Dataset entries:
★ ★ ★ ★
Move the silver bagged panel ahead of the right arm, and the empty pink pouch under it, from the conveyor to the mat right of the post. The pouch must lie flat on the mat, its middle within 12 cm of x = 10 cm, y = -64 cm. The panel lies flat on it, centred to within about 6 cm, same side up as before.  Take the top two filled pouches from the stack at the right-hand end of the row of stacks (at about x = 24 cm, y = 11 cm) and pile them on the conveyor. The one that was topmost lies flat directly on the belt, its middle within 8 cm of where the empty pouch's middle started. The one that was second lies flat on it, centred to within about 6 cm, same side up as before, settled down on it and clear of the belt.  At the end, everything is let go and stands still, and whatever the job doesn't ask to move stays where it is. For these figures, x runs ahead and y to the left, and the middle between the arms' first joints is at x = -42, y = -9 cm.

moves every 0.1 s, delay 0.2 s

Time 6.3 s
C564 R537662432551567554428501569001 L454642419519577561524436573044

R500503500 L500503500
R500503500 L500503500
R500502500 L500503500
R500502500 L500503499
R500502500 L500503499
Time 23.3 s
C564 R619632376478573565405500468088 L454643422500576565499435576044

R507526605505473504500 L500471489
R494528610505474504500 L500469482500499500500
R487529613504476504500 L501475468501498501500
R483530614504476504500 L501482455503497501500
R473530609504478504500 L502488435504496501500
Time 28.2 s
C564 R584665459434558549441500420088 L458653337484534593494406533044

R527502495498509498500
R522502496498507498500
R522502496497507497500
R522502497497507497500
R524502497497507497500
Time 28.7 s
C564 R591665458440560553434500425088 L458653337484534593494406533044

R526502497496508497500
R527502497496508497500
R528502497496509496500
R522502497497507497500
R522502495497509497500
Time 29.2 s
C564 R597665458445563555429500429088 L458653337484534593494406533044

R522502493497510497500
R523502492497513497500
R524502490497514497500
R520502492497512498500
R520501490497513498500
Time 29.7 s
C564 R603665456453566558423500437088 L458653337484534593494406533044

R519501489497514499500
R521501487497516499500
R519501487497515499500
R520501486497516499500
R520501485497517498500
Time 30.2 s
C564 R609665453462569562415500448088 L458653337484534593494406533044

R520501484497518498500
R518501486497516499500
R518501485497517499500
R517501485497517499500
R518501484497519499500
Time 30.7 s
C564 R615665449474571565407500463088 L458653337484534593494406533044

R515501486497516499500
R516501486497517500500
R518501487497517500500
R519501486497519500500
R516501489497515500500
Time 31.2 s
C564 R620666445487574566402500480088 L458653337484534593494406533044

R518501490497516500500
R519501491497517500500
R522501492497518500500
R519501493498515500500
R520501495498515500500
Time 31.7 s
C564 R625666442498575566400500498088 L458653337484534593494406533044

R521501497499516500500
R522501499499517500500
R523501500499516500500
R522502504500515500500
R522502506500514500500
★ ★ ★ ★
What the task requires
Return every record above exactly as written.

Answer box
Move the silver bagged panel ahead of the right arm, and the empty pink pouch under it, from the conveyor to the mat right of the post. The pouch must lie flat on the mat, its middle within 12 cm of x = 10 cm, y = -64 cm. The panel lies flat on it, centred to within about 6 cm, same side up as before.  Take the top two filled pouches from the stack at the right-hand end of the row of stacks (at about x = 24 cm, y = 11 cm) and pile them on the conveyor. The one that was topmost lies flat directly on the belt, its middle within 8 cm of where the empty pouch's middle started. The one that was second lies flat on it, centred to within about 6 cm, same side up as before, settled down on it and clear of the belt.  At the end, everything is let go and stands still, and whatever the job doesn't ask to move stays where it is. For these figures, x runs ahead and y to the left, and the middle between the arms' first joints is at x = -42, y = -9 cm.

moves every 0.1 s, delay 0.2 s

Time 6.3 s
C564 R537662432551567554428501569001 L454642419519577561524436573044

R500503500 L500503500
R500503500 L500503500
R500502500 L500503500
R500502500 L500503499
R500502500 L500503499
Time 23.3 s
C564 R619632376478573565405500468088 L454643422500576565499435576044

R507526605505473504500 L500471489
R494528610505474504500 L500469482500499500500
R487529613504476504500 L501475468501498501500
R483530614504476504500 L501482455503497501500
R473530609504478504500 L502488435504496501500
Time 28.2 s
C564 R584665459434558549441500420088 L458653337484534593494406533044

R527502495498509498500
R522502496498507498500
R522502496497507497500
R522502497497507497500
R524502497497507497500
Time 28.7 s
C564 R591665458440560553434500425088 L458653337484534593494406533044

R526502497496508497500
R527502497496508497500
R528502497496509496500
R522502497497507497500
R522502495497509497500
Time 29.2 s
C564 R597665458445563555429500429088 L458653337484534593494406533044

R522502493497510497500
R523502492497513497500
R524502490497514497500
R520502492497512498500
R520501490497513498500
Time 29.7 s
C564 R603665456453566558423500437088 L458653337484534593494406533044

R519501489497514499500
R521501487497516499500
R519501487497515499500
R520501486497516499500
R520501485497517498500
Time 30.2 s
C564 R609665453462569562415500448088 L458653337484534593494406533044

R520501484497518498500
R518501486497516499500
R518501485497517499500
R517501485497517499500
R518501484497519499500
Time 30.7 s
C564 R615665449474571565407500463088 L458653337484534593494406533044

R515501486497516499500
R516501486497517500500
R518501487497517500500
R519501486497519500500
R516501489497515500500
Time 31.2 s
C564 R620666445487574566402500480088 L458653337484534593494406533044

R518501490497516500500
R519501491497517500500
R522501492497518500500
R519501493498515500500
R520501495498515500500
Time 31.7 s
C564 R625666442498575566400500498088 L458653337484534593494406533044

R521501497499516500500
R522501499499517500500
R523501500499516500500
R522502504500515500500
R522502506500514500500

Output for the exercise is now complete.